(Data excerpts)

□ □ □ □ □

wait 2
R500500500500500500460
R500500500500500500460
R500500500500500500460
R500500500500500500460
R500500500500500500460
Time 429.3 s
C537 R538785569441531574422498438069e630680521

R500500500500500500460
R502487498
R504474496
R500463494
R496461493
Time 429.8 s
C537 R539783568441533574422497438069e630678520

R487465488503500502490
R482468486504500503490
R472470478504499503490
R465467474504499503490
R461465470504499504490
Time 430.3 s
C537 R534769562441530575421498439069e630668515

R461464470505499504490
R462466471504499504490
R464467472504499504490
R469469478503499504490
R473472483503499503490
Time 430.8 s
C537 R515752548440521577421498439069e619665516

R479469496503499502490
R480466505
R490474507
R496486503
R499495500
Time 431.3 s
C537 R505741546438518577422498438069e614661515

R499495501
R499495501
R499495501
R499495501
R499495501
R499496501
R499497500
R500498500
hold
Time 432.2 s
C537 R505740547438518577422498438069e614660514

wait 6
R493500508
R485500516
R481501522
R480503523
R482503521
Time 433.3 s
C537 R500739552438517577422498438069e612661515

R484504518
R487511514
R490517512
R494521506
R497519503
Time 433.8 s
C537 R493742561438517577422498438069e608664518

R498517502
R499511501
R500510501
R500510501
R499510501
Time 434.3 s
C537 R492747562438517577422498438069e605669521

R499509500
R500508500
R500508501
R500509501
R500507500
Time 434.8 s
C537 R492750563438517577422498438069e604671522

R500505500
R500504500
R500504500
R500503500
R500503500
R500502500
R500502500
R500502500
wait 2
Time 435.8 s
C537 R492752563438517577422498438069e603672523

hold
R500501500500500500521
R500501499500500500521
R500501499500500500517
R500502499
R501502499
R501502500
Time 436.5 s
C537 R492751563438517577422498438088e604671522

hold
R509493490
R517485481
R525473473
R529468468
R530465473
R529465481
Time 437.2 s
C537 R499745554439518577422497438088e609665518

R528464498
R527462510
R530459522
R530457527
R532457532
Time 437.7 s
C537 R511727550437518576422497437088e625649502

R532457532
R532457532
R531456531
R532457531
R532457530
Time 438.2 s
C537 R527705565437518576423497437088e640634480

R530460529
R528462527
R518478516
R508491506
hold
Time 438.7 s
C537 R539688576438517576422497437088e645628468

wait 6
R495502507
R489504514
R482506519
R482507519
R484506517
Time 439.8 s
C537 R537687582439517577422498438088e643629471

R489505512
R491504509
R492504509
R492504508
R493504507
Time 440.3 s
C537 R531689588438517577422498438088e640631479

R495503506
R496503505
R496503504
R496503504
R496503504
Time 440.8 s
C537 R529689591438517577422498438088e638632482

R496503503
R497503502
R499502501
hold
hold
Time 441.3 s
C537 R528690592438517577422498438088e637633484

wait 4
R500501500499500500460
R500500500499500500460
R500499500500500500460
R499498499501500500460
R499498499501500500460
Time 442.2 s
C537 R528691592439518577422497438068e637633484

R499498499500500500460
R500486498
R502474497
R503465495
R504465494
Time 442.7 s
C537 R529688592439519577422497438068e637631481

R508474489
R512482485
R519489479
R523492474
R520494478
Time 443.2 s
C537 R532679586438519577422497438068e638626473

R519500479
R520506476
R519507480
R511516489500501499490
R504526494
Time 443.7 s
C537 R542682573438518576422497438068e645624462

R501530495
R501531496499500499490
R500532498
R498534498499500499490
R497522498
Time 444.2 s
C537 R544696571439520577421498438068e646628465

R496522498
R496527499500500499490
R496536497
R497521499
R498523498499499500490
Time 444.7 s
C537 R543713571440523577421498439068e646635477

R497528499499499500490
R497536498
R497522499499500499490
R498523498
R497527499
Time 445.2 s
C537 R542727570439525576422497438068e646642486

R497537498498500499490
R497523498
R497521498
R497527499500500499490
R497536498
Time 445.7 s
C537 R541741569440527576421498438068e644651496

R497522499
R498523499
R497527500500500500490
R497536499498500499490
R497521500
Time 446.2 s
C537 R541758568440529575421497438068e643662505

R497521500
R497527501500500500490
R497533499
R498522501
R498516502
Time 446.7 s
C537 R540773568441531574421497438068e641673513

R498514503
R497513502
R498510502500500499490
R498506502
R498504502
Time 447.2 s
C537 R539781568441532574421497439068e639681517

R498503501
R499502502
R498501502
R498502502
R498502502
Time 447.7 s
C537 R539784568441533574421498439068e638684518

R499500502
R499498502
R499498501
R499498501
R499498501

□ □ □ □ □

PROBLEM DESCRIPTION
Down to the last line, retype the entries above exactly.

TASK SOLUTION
wait 2
R500500500500500500460
R500500500500500500460
R500500500500500500460
R500500500500500500460
R500500500500500500460
Time 429.3 s
C537 R538785569441531574422498438069e630680521

R500500500500500500460
R502487498
R504474496
R500463494
R496461493
Time 429.8 s
C537 R539783568441533574422497438069e630678520

R487465488503500502490
R482468486504500503490
R472470478504499503490
R465467474504499503490
R461465470504499504490
Time 430.3 s
C537 R534769562441530575421498439069e630668515

R461464470505499504490
R462466471504499504490
R464467472504499504490
R469469478503499504490
R473472483503499503490
Time 430.8 s
C537 R515752548440521577421498439069e619665516

R479469496503499502490
R480466505
R490474507
R496486503
R499495500
Time 431.3 s
C537 R505741546438518577422498438069e614661515

R499495501
R499495501
R499495501
R499495501
R499495501
R499496501
R499497500
R500498500
hold
Time 432.2 s
C537 R505740547438518577422498438069e614660514

wait 6
R493500508
R485500516
R481501522
R480503523
R482503521
Time 433.3 s
C537 R500739552438517577422498438069e612661515

R484504518
R487511514
R490517512
R494521506
R497519503
Time 433.8 s
C537 R493742561438517577422498438069e608664518

R498517502
R499511501
R500510501
R500510501
R499510501
Time 434.3 s
C537 R492747562438517577422498438069e605669521

R499509500
R500508500
R500508501
R500509501
R500507500
Time 434.8 s
C537 R492750563438517577422498438069e604671522

R500505500
R500504500
R500504500
R500503500
R500503500
R500502500
R500502500
R500502500
wait 2
Time 435.8 s
C537 R492752563438517577422498438069e603672523

hold
R500501500500500500521
R500501499500500500521
R500501499500500500517
R500502499
R501502499
R501502500
Time 436.5 s
C537 R492751563438517577422498438088e604671522

hold
R509493490
R517485481
R525473473
R529468468
R530465473
R529465481
Time 437.2 s
C537 R499745554439518577422497438088e609665518

R528464498
R527462510
R530459522
R530457527
R532457532
Time 437.7 s
C537 R511727550437518576422497437088e625649502

R532457532
R532457532
R531456531
R532457531
R532457530
Time 438.2 s
C537 R527705565437518576423497437088e640634480

R530460529
R528462527
R518478516
R508491506
hold
Time 438.7 s
C537 R539688576438517576422497437088e645628468

wait 6
R495502507
R489504514
R482506519
R482507519
R484506517
Time 439.8 s
C537 R537687582439517577422498438088e643629471

R489505512
R491504509
R492504509
R492504508
R493504507
Time 440.3 s
C537 R531689588438517577422498438088e640631479

R495503506
R496503505
R496503504
R496503504
R496503504
Time 440.8 s
C537 R529689591438517577422498438088e638632482

R496503503
R497503502
R499502501
hold
hold
Time 441.3 s
C537 R528690592438517577422498438088e637633484

wait 4
R500501500499500500460
R500500500499500500460
R500499500500500500460
R499498499501500500460
R499498499501500500460
Time 442.2 s
C537 R528691592439518577422497438068e637633484

R499498499500500500460
R500486498
R502474497
R503465495
R504465494
Time 442.7 s
C537 R529688592439519577422497438068e637631481

R508474489
R512482485
R519489479
R523492474
R520494478
Time 443.2 s
C537 R532679586438519577422497438068e638626473

R519500479
R520506476
R519507480
R511516489500501499490
R504526494
Time 443.7 s
C537 R542682573438518576422497438068e645624462

R501530495
R501531496499500499490
R500532498
R498534498499500499490
R497522498
Time 444.2 s
C537 R544696571439520577421498438068e646628465

R496522498
R496527499500500499490
R496536497
R497521499
R498523498499499500490
Time 444.7 s
C537 R543713571440523577421498439068e646635477

R497528499499499500490
R497536498
R497522499499500499490
R498523498
R497527499
Time 445.2 s
C537 R542727570439525576422497438068e646642486

R497537498498500499490
R497523498
R497521498
R497527499500500499490
R497536498
Time 445.7 s
C537 R541741569440527576421498438068e644651496

R497522499
R498523499
R497527500500500500490
R497536499498500499490
R497521500
Time 446.2 s
C537 R541758568440529575421497438068e643662505

R497521500
R497527501500500500490
R497533499
R498522501
R498516502
Time 446.7 s
C537 R540773568441531574421497438068e641673513

R498514503
R497513502
R498510502500500499490
R498506502
R498504502
Time 447.2 s
C537 R539781568441532574421497439068e639681517

R498503501
R499502502
R498501502
R498502502
R498502502
Time 447.7 s
C537 R539784568441533574421498439068e638684518

R499500502
R499498502
R499498501
R499498501
R499498501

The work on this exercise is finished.